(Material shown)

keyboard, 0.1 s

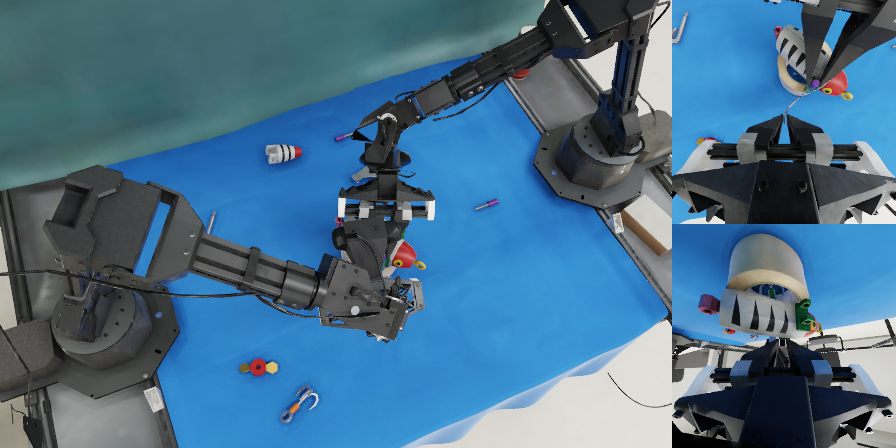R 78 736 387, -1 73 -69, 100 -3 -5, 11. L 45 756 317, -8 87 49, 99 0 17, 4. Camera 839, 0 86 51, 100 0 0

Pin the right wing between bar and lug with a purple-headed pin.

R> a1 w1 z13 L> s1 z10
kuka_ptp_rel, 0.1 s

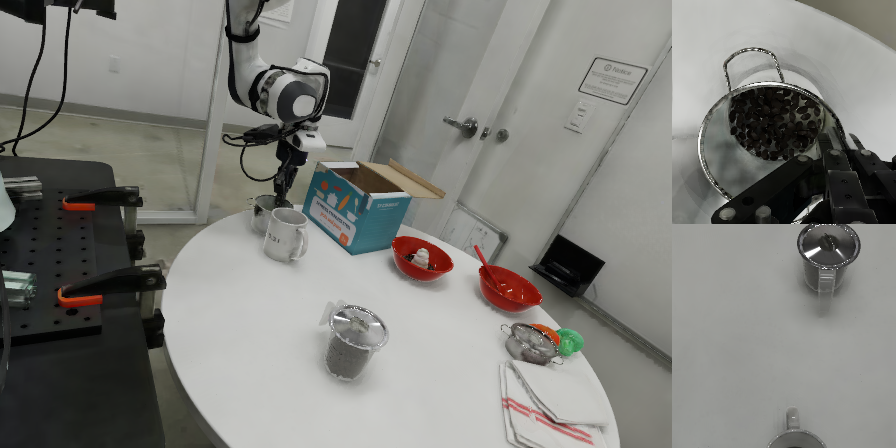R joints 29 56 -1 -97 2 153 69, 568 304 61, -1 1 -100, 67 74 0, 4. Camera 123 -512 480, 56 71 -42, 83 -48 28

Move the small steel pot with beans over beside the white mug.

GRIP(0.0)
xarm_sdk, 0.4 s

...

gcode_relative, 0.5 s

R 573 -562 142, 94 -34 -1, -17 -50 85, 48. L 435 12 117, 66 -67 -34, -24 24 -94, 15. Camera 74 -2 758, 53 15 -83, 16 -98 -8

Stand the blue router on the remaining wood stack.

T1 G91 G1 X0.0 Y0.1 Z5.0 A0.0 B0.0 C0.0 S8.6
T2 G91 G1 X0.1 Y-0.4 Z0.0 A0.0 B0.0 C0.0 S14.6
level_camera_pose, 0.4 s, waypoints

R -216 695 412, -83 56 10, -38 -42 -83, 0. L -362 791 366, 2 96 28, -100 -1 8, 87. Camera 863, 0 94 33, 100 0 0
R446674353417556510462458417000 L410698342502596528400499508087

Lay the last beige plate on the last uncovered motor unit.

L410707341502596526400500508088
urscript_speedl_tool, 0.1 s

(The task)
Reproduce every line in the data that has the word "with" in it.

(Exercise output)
Pin the right wing between bar and lug with a purple-headed pin.
Move the small steel pot with beans over beside the white mug.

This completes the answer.